The planned Sonoma-Marin Area Rail Transit passenger train linking the two counties is $155 million in the hole, and SMART officials have suggested using all or part of $91 million intended for the project's bike-and-pedestrian path to cover the rail shortfall.
In turn, federal grants would be sought to pay for the path, which would run parallel to the railroad tracks.
But Deb Hubsmith, advocacy director for the Marin County Bicycle Coalition, told the board at a meeting in San Rafael on Wednesday that while bike advocates are willing to help address the shortfall, they do not want to see the path money taken entirely to cover rail costs.
"We want to be proactive about this," she said before the meeting, referring to protecting the path money. "We need to have the path to go ahead as it was planned."
Hubsmith said bike advocates are willing to lobby for a proportionate amount of the shortfall, which she estimated at about $26 million.
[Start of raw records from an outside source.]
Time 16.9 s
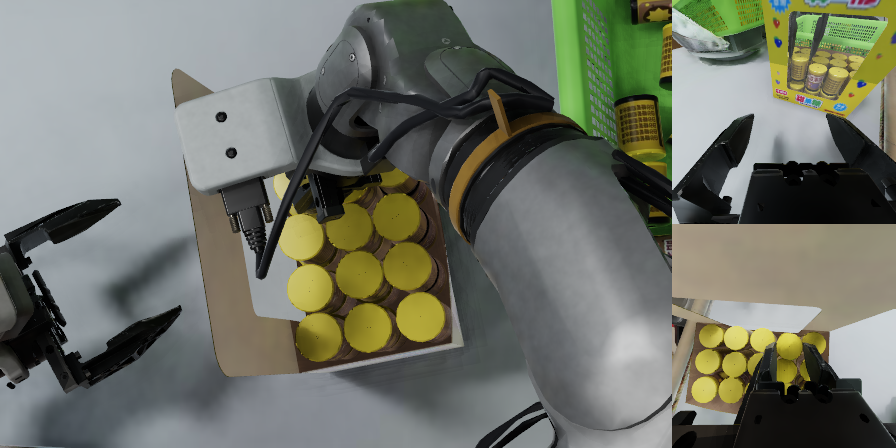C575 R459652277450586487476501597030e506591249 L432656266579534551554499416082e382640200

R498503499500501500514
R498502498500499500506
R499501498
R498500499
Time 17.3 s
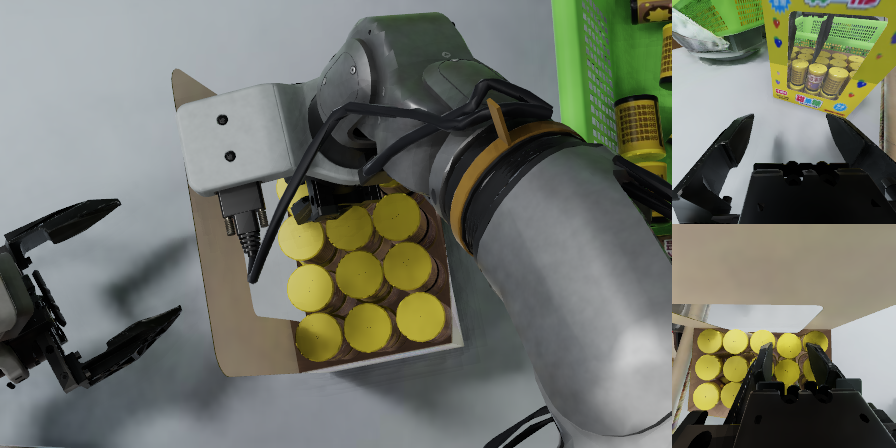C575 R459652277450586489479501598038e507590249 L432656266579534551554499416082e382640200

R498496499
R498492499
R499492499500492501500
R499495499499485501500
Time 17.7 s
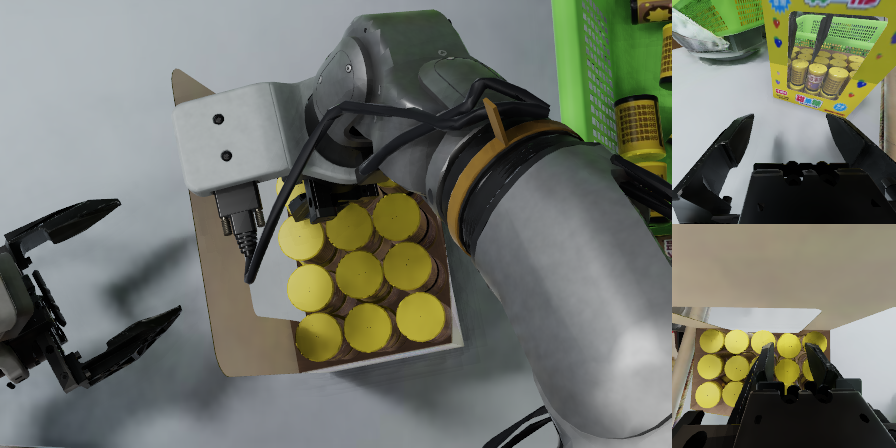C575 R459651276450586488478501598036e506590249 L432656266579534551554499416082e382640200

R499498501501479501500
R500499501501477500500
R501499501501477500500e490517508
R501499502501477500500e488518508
But they worry that relying entirely on federal dollars for the path would slow work on that aspect of the SMART plan and reduce the ability of local agencies to get those bike dollars.
Hubsmith delivered a letter to the board signed by other Sonoma and Marin bicycle advocates which read, in part: "The SMART pathway has always been a central element of SMART's project. It is essential that the pathway be constructed as was planned, in conjunction with the train and in accordance with the timeline indicated in Measure Q."
But given the desperate nature of the SMART shortfall, board member and San Rafael Mayor Al Boro said a SMART delegation heading to Washington D.C. next week should inquire about funds for the path.
"We ought to look at whatever may be available to us at the federal level since there apparently is great interest in promoting new ways for people to use their bicycles," he said. "I think you can do that without sacrificing monies that may come to Marin or Sonoma counties if this is pursued in a way that would avoid that."
Boro said later, "One way or the other you want to get the money. If it's more attractive to get the money this way, why not try it?"
Voters in November 2008 approved a quarter-cent sales tax for 20 years to help finance the $540 million project, which included the $91 million for an adjacent bike and pedestrian path. But the downturn in the economy has left the project without full funding and the ability to borrow the needed money to finish the entire project by 2014 as promised.
Since announcing the shortfall in January - brought on by a drop in sales tax revenue - the rail has enlisted the help of the Metropolitan Transportation Commission.
Officials for the commission - the Bay Area's transportation planning agency - pledged in a meeting with SMART representatives last month to work with the rail agency to try to find money to complete the entire 70-mile Larkspur-to-Cloverdale rail line.